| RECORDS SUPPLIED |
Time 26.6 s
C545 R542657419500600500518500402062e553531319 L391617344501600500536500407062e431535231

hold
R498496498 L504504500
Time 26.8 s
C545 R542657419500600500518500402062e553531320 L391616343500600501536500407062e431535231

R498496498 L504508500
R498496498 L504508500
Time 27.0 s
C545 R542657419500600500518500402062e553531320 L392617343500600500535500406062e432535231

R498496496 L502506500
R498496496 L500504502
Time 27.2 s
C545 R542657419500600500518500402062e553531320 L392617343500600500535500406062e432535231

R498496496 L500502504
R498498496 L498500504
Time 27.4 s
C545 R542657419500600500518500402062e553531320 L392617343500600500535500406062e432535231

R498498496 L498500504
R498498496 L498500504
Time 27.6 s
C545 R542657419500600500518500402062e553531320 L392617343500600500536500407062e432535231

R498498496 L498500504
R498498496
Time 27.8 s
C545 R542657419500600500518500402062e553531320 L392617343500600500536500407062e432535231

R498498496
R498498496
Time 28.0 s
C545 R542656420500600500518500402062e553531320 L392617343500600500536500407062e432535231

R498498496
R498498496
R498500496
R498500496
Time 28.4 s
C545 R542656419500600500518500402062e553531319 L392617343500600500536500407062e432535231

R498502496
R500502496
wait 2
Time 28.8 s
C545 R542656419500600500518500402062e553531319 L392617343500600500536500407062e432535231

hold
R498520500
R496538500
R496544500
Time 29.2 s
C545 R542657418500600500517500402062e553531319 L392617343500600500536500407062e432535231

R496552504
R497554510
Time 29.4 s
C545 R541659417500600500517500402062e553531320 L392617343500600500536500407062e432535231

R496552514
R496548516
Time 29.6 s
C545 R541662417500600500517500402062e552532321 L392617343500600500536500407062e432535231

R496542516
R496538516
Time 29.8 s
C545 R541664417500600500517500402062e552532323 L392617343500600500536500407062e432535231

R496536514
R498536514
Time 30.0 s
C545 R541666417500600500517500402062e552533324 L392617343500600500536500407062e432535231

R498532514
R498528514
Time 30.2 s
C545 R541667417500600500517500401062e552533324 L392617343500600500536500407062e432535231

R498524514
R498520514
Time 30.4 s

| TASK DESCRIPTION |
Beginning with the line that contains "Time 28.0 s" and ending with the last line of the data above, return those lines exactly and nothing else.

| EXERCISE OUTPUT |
Time 28.0 s
C545 R542656420500600500518500402062e553531320 L392617343500600500536500407062e432535231

R498498496
R498498496
R498500496
R498500496
Time 28.4 s
C545 R542656419500600500518500402062e553531319 L392617343500600500536500407062e432535231

R498502496
R500502496
wait 2
Time 28.8 s
C545 R542656419500600500518500402062e553531319 L392617343500600500536500407062e432535231

hold
R498520500
R496538500
R496544500
Time 29.2 s
C545 R542657418500600500517500402062e553531319 L392617343500600500536500407062e432535231

R496552504
R497554510
Time 29.4 s
C545 R541659417500600500517500402062e553531320 L392617343500600500536500407062e432535231

R496552514
R496548516
Time 29.6 s
C545 R541662417500600500517500402062e552532321 L392617343500600500536500407062e432535231

R496542516
R496538516
Time 29.8 s
C545 R541664417500600500517500402062e552532323 L392617343500600500536500407062e432535231

R496536514
R498536514
Time 30.0 s
C545 R541666417500600500517500402062e552533324 L392617343500600500536500407062e432535231

R498532514
R498528514
Time 30.2 s
C545 R541667417500600500517500401062e552533324 L392617343500600500536500407062e432535231

R498524514
R498520514
Time 30.4 s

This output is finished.